Grilled shrimp add a subtle smoky note that pairs well with the dressing.
How do I make it spicier?
Add extra red pepper flakes to the dressing or a pinch of Aleppo pepper for gentle heat and fruity flavor. You can also mix in a few chopped pepperoncini.
Is this recipe good for meal prep?
Yes, with a few adjustments. Store greens separately and add feta and avocado right before eating.
The shrimp and dressed vegetables keep well for up to 2 days.
What if I don’t like olives?
Try capers for a similar briny kick, or use marinated artichoke hearts for a milder, tangy bite.

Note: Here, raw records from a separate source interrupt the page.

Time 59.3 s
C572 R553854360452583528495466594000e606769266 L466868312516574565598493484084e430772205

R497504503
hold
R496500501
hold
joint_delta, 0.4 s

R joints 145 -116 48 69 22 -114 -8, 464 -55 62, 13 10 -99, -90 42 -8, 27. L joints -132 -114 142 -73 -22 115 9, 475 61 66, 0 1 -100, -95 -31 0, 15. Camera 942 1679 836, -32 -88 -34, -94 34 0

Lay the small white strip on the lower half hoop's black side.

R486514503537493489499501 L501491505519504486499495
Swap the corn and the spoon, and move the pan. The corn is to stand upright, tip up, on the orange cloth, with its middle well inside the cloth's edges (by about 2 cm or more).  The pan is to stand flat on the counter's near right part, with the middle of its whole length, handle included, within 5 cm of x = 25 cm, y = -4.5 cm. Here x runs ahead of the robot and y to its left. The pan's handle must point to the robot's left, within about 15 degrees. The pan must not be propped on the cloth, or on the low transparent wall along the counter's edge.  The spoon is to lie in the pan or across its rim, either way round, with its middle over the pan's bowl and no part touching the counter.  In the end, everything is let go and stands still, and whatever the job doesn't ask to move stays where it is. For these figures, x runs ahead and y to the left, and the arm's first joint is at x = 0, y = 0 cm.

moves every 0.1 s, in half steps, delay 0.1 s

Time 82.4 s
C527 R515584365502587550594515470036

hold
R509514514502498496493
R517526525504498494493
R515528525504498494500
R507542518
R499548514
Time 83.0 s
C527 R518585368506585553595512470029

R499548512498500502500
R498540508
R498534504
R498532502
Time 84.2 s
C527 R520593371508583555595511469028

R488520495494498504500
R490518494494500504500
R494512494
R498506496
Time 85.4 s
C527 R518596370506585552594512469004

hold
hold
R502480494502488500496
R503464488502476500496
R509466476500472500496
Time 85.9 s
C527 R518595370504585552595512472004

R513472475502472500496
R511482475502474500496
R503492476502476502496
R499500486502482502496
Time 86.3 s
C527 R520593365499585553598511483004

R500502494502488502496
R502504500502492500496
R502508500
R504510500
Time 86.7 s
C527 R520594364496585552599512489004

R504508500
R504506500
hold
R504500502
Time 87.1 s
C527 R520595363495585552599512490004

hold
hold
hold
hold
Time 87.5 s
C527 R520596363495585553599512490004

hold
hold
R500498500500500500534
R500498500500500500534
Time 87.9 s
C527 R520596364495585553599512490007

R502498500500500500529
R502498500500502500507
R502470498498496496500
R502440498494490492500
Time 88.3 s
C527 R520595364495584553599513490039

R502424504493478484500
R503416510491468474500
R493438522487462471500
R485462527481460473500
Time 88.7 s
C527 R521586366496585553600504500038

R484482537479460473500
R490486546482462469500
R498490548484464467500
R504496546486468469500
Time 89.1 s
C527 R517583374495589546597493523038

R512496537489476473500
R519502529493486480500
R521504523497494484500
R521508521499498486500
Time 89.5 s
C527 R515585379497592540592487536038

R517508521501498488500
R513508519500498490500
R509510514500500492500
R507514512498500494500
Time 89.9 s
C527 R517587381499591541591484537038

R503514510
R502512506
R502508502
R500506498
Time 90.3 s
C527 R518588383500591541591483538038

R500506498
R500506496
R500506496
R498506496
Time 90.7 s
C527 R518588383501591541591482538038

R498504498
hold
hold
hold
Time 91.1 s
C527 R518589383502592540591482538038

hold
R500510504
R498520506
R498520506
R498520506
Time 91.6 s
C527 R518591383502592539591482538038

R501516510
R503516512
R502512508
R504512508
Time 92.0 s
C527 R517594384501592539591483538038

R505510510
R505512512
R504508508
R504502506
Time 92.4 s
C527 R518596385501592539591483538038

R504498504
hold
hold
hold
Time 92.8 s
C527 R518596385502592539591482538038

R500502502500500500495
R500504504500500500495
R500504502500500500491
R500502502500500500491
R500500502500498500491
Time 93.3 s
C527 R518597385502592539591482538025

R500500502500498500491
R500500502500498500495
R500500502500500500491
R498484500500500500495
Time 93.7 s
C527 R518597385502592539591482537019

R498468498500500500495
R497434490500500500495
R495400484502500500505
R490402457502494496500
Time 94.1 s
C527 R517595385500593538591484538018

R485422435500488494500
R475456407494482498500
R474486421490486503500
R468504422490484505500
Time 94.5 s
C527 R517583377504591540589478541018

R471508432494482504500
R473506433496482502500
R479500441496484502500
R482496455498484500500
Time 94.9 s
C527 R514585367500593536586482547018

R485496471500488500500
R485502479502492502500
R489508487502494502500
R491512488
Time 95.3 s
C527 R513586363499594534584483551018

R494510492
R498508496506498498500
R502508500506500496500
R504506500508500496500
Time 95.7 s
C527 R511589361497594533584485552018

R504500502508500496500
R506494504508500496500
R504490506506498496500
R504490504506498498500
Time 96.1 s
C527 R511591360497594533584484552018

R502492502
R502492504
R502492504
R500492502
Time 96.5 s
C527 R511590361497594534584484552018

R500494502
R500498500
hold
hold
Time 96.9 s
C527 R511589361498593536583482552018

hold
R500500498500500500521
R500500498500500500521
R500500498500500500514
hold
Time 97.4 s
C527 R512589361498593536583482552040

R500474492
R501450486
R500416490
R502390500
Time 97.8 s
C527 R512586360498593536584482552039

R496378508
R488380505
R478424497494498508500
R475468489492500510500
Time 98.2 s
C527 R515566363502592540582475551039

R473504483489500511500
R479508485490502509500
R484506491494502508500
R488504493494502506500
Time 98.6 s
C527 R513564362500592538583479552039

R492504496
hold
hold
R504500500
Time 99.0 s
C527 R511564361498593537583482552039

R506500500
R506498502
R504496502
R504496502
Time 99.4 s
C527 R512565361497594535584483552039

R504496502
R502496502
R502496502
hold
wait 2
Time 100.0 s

Can I make the dressing ahead?
Yes. It keeps in the fridge for up to 5 days. Shake or whisk before using, as the oil and acids will separate.
How can I increase the protein even more?
Add an extra half-pound of shrimp, toss in a can of chickpeas, or serve it over quinoa.
A scoop of cottage cheese on the side also works if you like it savory.
Final Thoughts
This High Protein Mediterranean Shrimp Salad is proof that healthy and satisfying can also be bright and simple. It’s a fast weeknight hero and a solid meal prep option, packed with bold flavor and great texture. Keep it classic, or swap in your favorite herbs and grains.
Either way, you’ll have a vibrant, protein-rich salad you’ll want on repeat.